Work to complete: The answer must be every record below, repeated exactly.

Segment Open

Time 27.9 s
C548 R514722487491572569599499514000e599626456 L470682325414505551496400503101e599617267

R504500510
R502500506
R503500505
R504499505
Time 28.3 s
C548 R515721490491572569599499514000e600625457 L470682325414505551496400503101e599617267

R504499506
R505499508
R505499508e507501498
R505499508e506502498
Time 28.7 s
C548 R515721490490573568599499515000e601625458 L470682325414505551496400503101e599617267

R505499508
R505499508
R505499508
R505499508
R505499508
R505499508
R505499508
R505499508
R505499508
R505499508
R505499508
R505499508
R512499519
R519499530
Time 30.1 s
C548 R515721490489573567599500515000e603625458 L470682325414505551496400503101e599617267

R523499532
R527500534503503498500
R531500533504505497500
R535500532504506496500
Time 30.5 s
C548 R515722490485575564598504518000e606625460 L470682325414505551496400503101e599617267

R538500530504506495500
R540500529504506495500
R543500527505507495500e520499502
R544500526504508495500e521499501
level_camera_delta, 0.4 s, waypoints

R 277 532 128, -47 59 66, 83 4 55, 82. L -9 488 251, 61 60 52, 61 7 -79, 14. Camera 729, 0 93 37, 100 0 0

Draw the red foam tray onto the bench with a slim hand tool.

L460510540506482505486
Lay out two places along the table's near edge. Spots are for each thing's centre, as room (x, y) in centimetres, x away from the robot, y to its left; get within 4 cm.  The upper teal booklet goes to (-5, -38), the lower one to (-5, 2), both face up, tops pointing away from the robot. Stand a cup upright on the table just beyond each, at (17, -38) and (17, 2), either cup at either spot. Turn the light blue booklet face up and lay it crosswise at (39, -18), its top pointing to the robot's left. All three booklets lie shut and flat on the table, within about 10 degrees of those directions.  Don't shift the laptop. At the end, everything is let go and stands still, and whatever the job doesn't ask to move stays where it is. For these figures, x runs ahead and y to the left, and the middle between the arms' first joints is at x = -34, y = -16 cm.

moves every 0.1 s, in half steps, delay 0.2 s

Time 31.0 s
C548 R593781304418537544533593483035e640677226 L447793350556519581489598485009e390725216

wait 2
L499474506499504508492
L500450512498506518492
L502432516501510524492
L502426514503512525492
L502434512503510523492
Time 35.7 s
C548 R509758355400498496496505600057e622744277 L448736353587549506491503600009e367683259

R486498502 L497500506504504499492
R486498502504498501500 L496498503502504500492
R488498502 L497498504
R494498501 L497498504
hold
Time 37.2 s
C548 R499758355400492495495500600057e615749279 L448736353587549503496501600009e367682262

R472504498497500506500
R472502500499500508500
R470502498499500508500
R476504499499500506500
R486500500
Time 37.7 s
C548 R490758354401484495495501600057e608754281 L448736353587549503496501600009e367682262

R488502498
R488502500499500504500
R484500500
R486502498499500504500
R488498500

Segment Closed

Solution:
Time 27.9 s
C548 R514722487491572569599499514000e599626456 L470682325414505551496400503101e599617267

R504500510
R502500506
R503500505
R504499505
Time 28.3 s
C548 R515721490491572569599499514000e600625457 L470682325414505551496400503101e599617267

R504499506
R505499508
R505499508e507501498
R505499508e506502498
Time 28.7 s
C548 R515721490490573568599499515000e601625458 L470682325414505551496400503101e599617267

R505499508
R505499508
R505499508
R505499508
R505499508
R505499508
R505499508
R505499508
R505499508
R505499508
R505499508
R505499508
R512499519
R519499530
Time 30.1 s
C548 R515721490489573567599500515000e603625458 L470682325414505551496400503101e599617267

R523499532
R527500534503503498500
R531500533504505497500
R535500532504506496500
Time 30.5 s
C548 R515722490485575564598504518000e606625460 L470682325414505551496400503101e599617267

R538500530504506495500
R540500529504506495500
R543500527505507495500e520499502
R544500526504508495500e521499501
level_camera_delta, 0.4 s, waypoints

R 277 532 128, -47 59 66, 83 4 55, 82. L -9 488 251, 61 60 52, 61 7 -79, 14. Camera 729, 0 93 37, 100 0 0

Draw the red foam tray onto the bench with a slim hand tool.

L460510540506482505486
Lay out two places along the table's near edge. Spots are for each thing's centre, as room (x, y) in centimetres, x away from the robot, y to its left; get within 4 cm.  The upper teal booklet goes to (-5, -38), the lower one to (-5, 2), both face up, tops pointing away from the robot. Stand a cup upright on the table just beyond each, at (17, -38) and (17, 2), either cup at either spot. Turn the light blue booklet face up and lay it crosswise at (39, -18), its top pointing to the robot's left. All three booklets lie shut and flat on the table, within about 10 degrees of those directions.  Don't shift the laptop. At the end, everything is let go and stands still, and whatever the job doesn't ask to move stays where it is. For these figures, x runs ahead and y to the left, and the middle between the arms' first joints is at x = -34, y = -16 cm.

moves every 0.1 s, in half steps, delay 0.2 s

Time 31.0 s
C548 R593781304418537544533593483035e640677226 L447793350556519581489598485009e390725216

wait 2
L499474506499504508492
L500450512498506518492
L502432516501510524492
L502426514503512525492
L502434512503510523492
Time 35.7 s
C548 R509758355400498496496505600057e622744277 L448736353587549506491503600009e367683259

R486498502 L497500506504504499492
R486498502504498501500 L496498503502504500492
R488498502 L497498504
R494498501 L497498504
hold
Time 37.2 s
C548 R499758355400492495495500600057e615749279 L448736353587549503496501600009e367682262

R472504498497500506500
R472502500499500508500
R470502498499500508500
R476504499499500506500
R486500500
Time 37.7 s
C548 R490758354401484495495501600057e608754281 L448736353587549503496501600009e367682262

R488502498
R488502500499500504500
R484500500
R486502498499500504500
R488498500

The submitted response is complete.